The fact that we can make a difference is so encouraging: Debolina Saha, Internship Bank

Debolina Saha, Internship Bank
Debolina Saha, Internship Bank

Perhaps not too surprisingly, the internship that Debolina Saha enjoyed the most was the one at a small NGO in Calcutta. Here, she was given a diverse set of tasks, and her work involved visiting police stations, courts, field research and much more. “It was a fair mix of diverse work”, she recalls, “and what I enjoyed the most [about the internship] was that I could see the difference I was making.”

It was an experience, and an ethos, that stuck with her through nearly two decades.

As a law student at NUJS, Debolina would work in the university’s legal aid society; as a corporate lawyer in Delhi, she volunteered at a school for the blind. Several years later, when she moved to London, she would spend time at a soup bank.

Clearly, helping others, mattered to her. It mattered deeply.

In the December of 2019, nearly thirteen years after getting a law degree, Debolina set up Internship Bank (IB), an online platform meant to help female law students secure internships. This initiative, as she has said in the past was largely borne out of two experiences: one, the lack of women in the legal profession, and two, the difficulties faced by bright students from lesser known law colleges.

The premise of IB is fairly simple – organisations (and individuals) can post their requirements for interns on the IB website. Female law students, from lesser known colleges or otherwise, can then indicate their interest in the internship. A preliminary screening and interview is conducted by IB, and then the profile is passed onto the organisation or individual offering the internship. In addition, there is also a mentorship element involved, whereby IB would either mentor the student or connect the student to a mentor.

Thus far, it has worked exceedingly well.

As things stand, Debolina and her team of four (all four work on a pro bono basis) have managed to secure one hundred and eighty-three internships for law students from across the country.

The IB website currently has a hundred live internship opportunities listed with nearly 12,000 followers on LinkedIn.
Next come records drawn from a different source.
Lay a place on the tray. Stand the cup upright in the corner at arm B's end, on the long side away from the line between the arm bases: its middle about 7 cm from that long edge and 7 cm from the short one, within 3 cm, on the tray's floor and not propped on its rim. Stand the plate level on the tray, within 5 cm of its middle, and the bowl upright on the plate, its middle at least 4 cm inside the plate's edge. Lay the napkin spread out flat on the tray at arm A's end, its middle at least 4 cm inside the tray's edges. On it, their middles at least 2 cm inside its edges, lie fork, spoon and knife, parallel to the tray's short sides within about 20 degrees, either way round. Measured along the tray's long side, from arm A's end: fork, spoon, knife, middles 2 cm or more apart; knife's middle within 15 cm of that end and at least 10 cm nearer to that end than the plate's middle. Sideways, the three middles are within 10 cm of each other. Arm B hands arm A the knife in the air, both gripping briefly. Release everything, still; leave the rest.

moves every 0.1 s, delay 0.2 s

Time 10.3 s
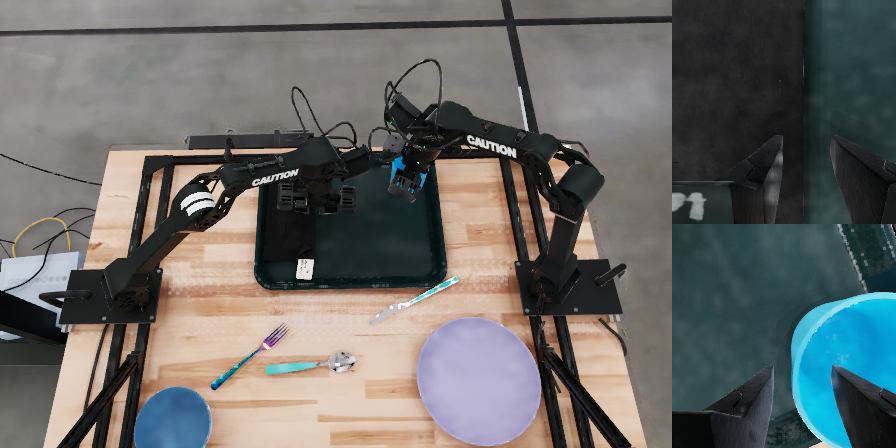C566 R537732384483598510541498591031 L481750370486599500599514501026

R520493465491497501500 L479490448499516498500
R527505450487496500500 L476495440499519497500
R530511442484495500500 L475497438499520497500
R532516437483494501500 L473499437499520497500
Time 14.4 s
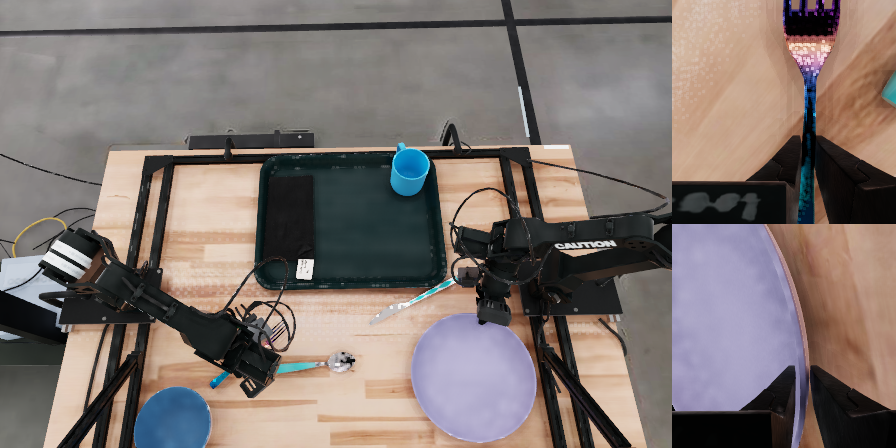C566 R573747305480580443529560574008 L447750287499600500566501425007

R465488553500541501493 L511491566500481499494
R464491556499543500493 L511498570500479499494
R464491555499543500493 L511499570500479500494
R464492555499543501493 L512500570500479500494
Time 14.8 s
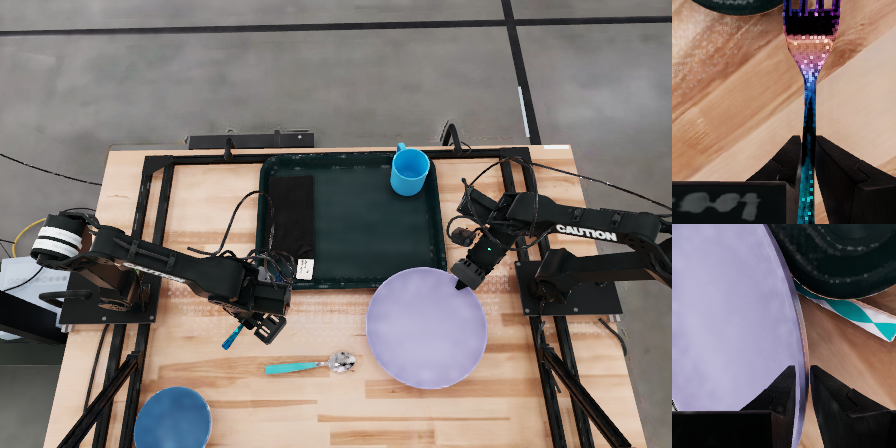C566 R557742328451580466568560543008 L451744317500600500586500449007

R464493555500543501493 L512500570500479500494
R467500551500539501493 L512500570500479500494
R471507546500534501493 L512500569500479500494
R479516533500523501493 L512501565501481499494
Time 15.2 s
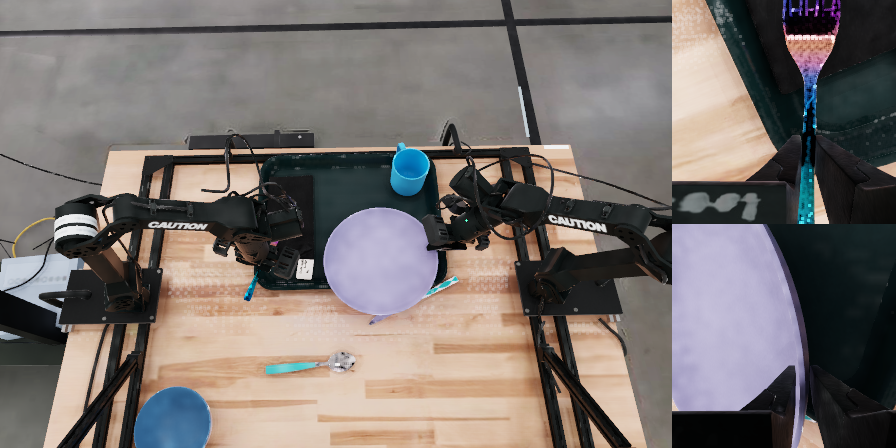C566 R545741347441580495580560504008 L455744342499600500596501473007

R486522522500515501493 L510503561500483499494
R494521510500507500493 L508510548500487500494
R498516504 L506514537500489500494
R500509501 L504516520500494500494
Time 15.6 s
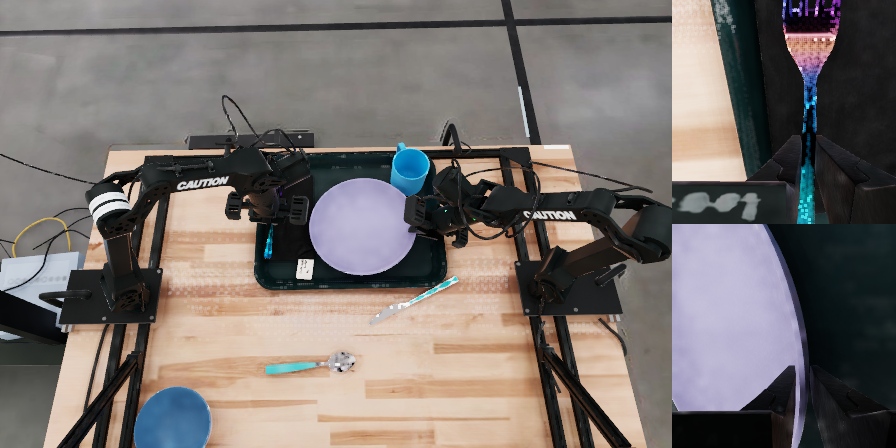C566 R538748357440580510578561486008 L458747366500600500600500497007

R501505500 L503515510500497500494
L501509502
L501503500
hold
At a personal level too, the IB has proved to be a source of great satisfaction.

“The thank you emails that I get are really heart-warming and touching,” she says, “the fact that we can make a difference is so encouraging.”

Of course, setting up and running IB has not been without its fair set of challenges. Perhaps one of the biggest hurdles is students accepting internships and then not following through. “[This] has put me in difficult positions,” she concedes. “Students need to realise that when they pull out of internships, this harms Internship Bank’s reputation as well as my own.”
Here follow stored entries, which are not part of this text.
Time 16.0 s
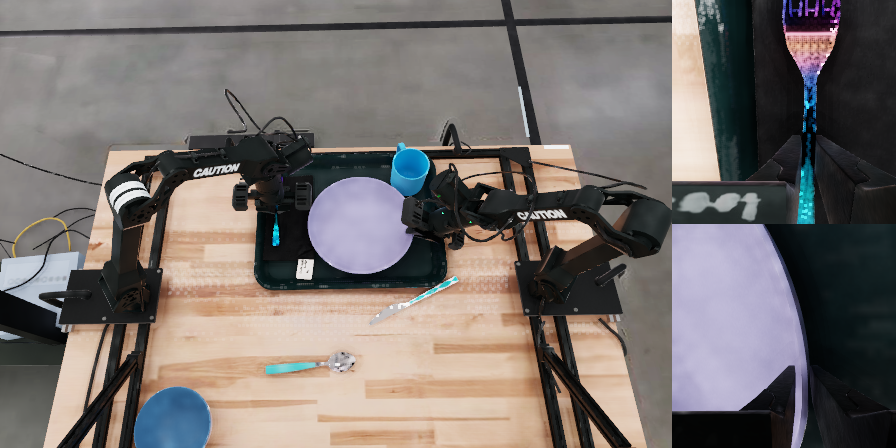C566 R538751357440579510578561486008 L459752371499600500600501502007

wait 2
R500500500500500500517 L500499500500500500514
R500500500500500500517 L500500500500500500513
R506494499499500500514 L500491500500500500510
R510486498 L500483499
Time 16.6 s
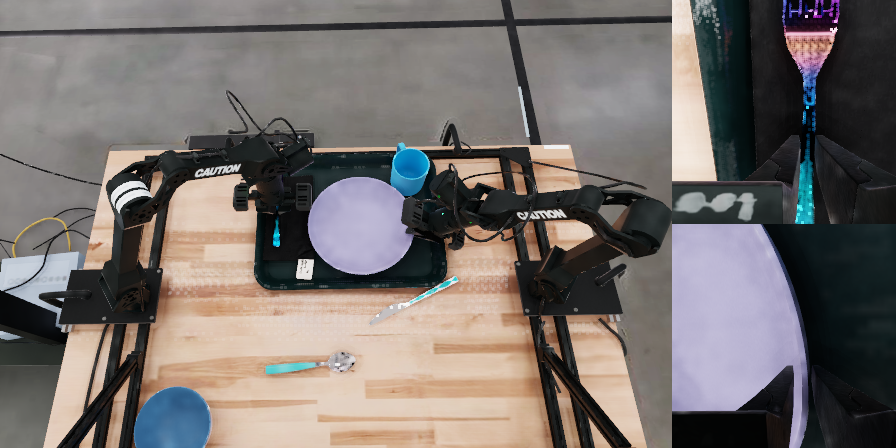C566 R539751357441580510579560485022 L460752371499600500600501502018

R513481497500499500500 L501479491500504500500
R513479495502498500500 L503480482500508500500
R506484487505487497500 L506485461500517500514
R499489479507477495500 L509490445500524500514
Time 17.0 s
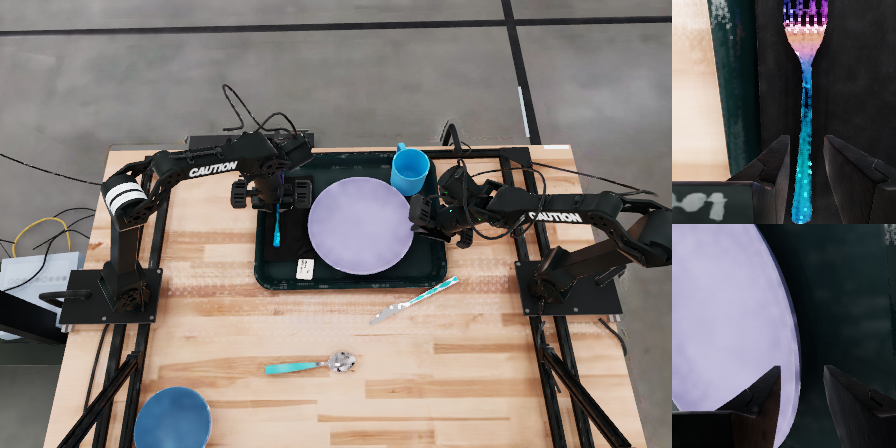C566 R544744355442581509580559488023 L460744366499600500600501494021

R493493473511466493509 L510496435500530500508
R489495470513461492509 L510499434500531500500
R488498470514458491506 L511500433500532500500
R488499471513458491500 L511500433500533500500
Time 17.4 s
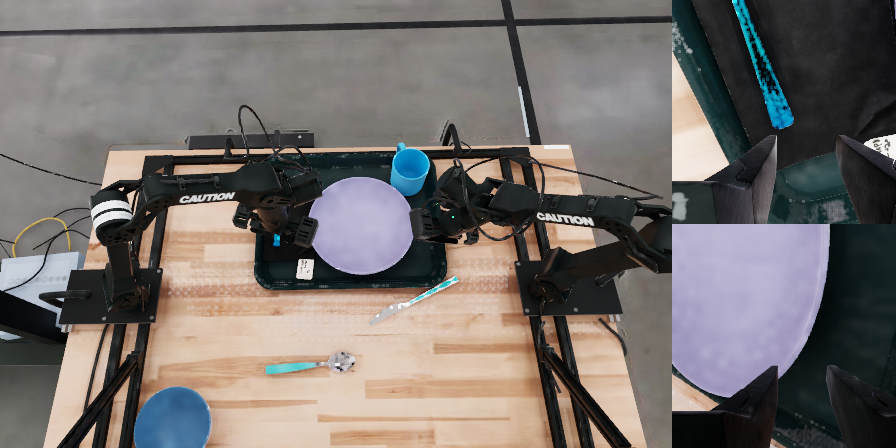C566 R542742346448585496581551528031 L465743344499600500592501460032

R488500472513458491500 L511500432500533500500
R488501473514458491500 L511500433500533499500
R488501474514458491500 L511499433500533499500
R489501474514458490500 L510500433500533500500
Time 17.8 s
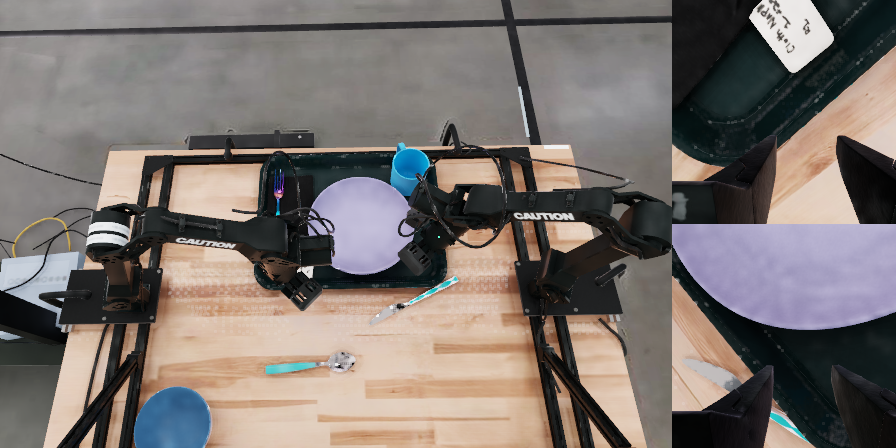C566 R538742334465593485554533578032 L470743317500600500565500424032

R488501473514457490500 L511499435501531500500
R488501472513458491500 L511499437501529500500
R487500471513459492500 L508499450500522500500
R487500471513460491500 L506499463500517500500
Going forward, Debolina is looking to raise money through this fundraising drive. The money raised will not only meet IB’s administrative costs (thus far all expenses are being borne by Debolina) but will also allow IB to support, to some degree, the internship costs incurred by students.

As for the internships themselves, Debolina says that while internships do offer tremendous learnings, there is scope for improvement. For one, she advises students to focus on the quality of internships and not quantity.

“I see students wanting to do a lot of internships as opposed to a few focused ones. Don’t focus on just the big names. If you think an internship closer to your home will be more rewarding, then perhaps you can take that up.”

From an organisation’s point of view too, much can be changed. For one, organisations need to “look at every intern as a potential associate.” Advocating the benefits of a long-term perspective, Debolina says that there is far more value in training and grooming interns over a period of time as opposed to offering a large number of four or six-week internships.

In essence, there has to be more thought put into the design of the internship programme itself.

“I started doing this because, as women, we don’t always have people to look up to at a senior level. I wanted young girls to see other senior women at the office, to talk to and address problems. I never thought [IB] would go on to become the kind of platform that it has become.”